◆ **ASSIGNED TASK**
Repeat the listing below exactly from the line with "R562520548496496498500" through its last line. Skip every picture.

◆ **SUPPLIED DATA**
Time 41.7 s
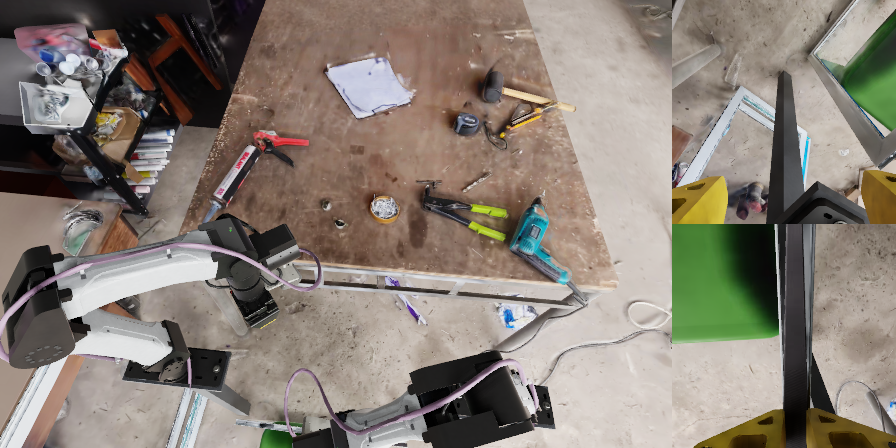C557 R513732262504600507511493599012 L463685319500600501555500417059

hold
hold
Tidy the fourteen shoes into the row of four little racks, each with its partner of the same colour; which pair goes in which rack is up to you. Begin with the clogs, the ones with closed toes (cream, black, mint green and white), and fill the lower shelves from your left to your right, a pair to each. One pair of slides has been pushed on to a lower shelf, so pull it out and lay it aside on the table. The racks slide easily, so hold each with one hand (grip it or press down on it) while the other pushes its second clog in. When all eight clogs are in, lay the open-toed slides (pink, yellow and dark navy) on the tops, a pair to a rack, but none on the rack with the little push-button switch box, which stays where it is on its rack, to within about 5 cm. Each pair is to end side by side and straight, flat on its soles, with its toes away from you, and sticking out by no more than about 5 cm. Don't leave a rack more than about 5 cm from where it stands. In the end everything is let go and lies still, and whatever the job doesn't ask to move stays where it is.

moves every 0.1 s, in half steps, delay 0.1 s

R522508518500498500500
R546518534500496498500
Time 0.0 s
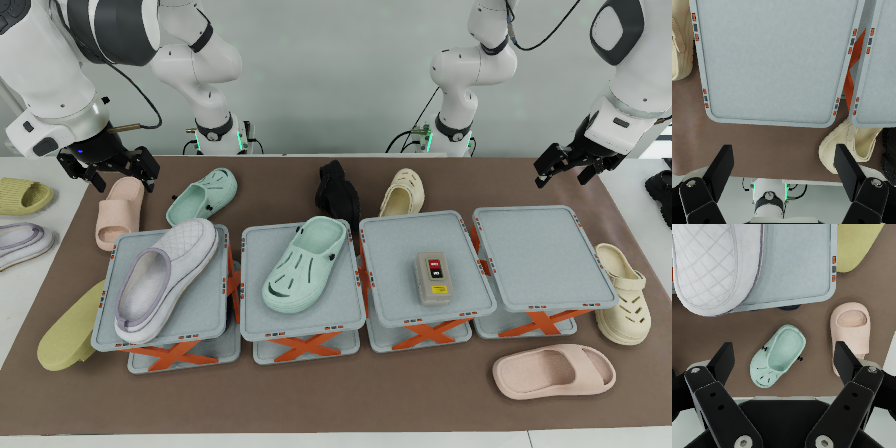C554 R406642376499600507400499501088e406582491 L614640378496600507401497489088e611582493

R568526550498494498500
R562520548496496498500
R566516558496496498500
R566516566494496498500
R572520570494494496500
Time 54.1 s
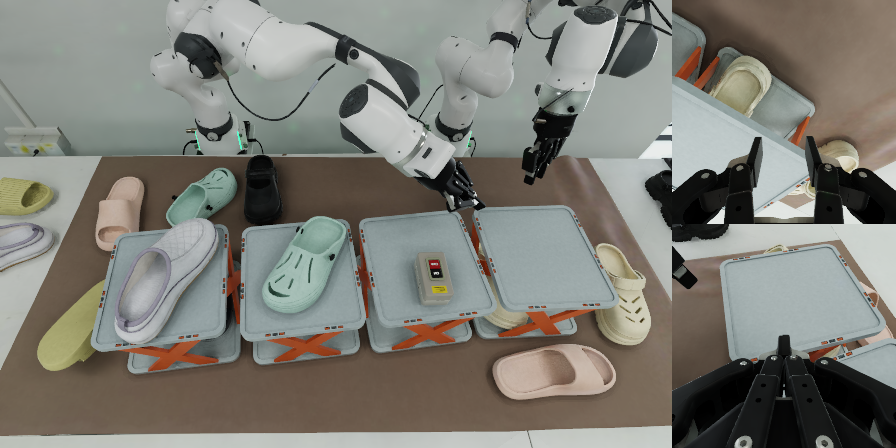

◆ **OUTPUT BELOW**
R562520548496496498500
R566516558496496498500
R566516566494496498500
R572520570494494496500
Time 54.1 s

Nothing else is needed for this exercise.